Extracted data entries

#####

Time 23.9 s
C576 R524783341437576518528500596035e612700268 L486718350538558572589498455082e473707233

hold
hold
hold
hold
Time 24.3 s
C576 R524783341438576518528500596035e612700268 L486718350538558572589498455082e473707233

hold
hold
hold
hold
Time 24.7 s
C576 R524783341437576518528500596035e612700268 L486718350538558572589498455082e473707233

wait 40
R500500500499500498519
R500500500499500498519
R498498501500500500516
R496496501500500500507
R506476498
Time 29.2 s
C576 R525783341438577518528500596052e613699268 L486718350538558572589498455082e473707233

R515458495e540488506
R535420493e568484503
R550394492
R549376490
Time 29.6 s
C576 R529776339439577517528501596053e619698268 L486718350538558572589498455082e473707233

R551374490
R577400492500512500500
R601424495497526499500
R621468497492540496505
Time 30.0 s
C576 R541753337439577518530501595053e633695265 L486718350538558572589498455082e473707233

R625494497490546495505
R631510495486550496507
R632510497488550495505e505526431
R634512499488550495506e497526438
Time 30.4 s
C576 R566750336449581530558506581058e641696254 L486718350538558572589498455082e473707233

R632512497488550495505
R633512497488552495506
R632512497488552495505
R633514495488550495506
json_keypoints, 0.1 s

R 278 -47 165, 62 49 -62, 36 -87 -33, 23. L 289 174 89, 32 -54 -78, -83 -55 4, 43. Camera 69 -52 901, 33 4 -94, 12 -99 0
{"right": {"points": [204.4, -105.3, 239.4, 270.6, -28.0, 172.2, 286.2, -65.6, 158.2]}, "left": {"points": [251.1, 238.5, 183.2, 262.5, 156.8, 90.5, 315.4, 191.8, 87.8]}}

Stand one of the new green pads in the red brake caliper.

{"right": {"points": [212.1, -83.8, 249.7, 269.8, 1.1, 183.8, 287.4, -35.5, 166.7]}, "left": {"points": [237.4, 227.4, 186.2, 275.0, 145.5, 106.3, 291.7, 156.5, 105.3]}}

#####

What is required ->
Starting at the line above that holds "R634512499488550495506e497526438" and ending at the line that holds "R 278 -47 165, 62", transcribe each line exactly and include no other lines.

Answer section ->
R634512499488550495506e497526438
Time 30.4 s
C576 R566750336449581530558506581058e641696254 L486718350538558572589498455082e473707233

R632512497488550495505
R633512497488552495506
R632512497488552495505
R633514495488550495506
json_keypoints, 0.1 s

R 278 -47 165, 62 49 -62, 36 -87 -33, 23. L 289 174 89, 32 -54 -78, -83 -55 4, 43. Camera 69 -52 901, 33 4 -94, 12 -99 0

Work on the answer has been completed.